Freivalds’ Algorithm

Freivalds, Rusins. “Probabilistic Machines Can Use Less Running Time.” IFIP congress. Vol. 839. 1977.

Problem Statement

Suppose we are given as input two $n \times n$ matrices $A$ and $B$ over $\mathbb{F}_p$, where $p > n^2$ is a prime number. The fastest known algorithm for accomplishing this task in time roughly $\mathcal{O}(n^{2.37286})$.

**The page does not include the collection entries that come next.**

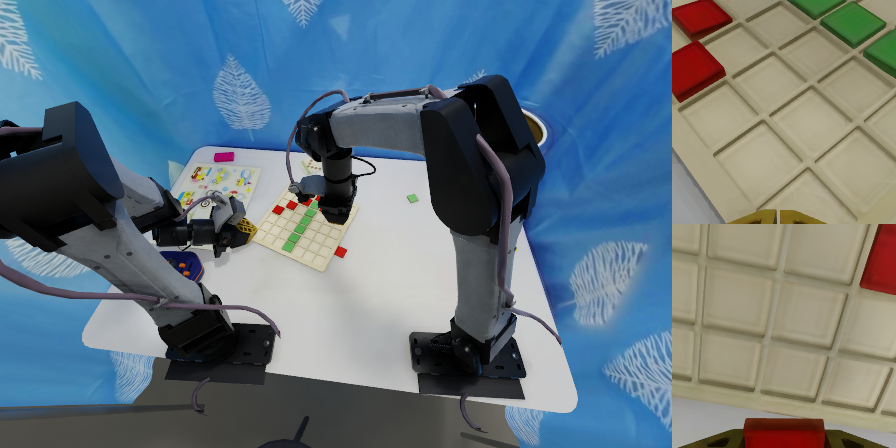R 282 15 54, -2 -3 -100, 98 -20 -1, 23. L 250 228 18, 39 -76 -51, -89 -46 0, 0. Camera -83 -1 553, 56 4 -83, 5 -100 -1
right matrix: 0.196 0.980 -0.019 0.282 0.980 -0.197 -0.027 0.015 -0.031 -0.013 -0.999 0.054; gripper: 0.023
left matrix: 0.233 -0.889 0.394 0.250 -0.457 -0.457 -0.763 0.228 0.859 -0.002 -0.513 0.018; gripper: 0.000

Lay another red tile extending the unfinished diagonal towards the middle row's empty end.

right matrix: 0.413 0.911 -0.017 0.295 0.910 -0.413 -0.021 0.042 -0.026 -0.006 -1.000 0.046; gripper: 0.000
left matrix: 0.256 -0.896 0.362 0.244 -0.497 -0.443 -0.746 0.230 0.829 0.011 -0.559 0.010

Suppose someone hands us a matrix $C$. Our goal is to check whether or not the product matrix $A \cdot B = C$ in $\mathcal{O}(n^{2})$ time.

Algorithm

First, choose a random $r \in \mathbb{F}_p$, and let $x = (1,r,r^2,…,r^{n−1})$. Then compute $y =Cx$ and $z = A \cdot Bx$, outputting $1$ if $y = z$ and $0$ otherwise.

Time Cost

vector $x = (1,r,r^2,…,r^{n−1})$ can be done with $\mathcal{O}(n)$ total multiplication operations.
Multiply an $n \times n$ matrix by an n-dimensional vector can be done in $\mathcal{O}(n^{2})$ time.
2.1. $y = Cx$ : $\mathcal{O}(n^{2})$ time
2.2. $w = Bx$ : $\mathcal{O}(n^{2})$ time
2.3. $z = Aw$ : $\mathcal{O}(n^{2})$ time

Explaination

Recall the Reed-Solomon Fingerprinting: Encode vector $a$ and $b$ with Reed-Solomon Encoding: $p_a(x) = \sum_{i=1}^na_ir^{i-1}$,$p_b(x) = \sum_{i=1}^nb_ir^{i-1}$. If $a_i = b_i$ for all $i = 1,…,n$, then $p_a(r)=p_b(r)$ for every possible choice of $r$. Otherwise, if there is even one $i$ such that $a_i \neq b_i$, $p_a(r)=p_b(r)$ with probability at least $1 − (n − 1)/p$. (It can be proved by Schwartz-Zippel Lemma.)

The encoding is distance-amplifying: if $a$ and $b$ differ on even a single coordinate, then their encodings will differ on a $1−(n−1)/p$ fraction of coordinates. Due to the distanceamplifying nature of the code, checking equality of two vectors a and b was reduced to checking equality of a single (randomly chosen) entry of the encodings.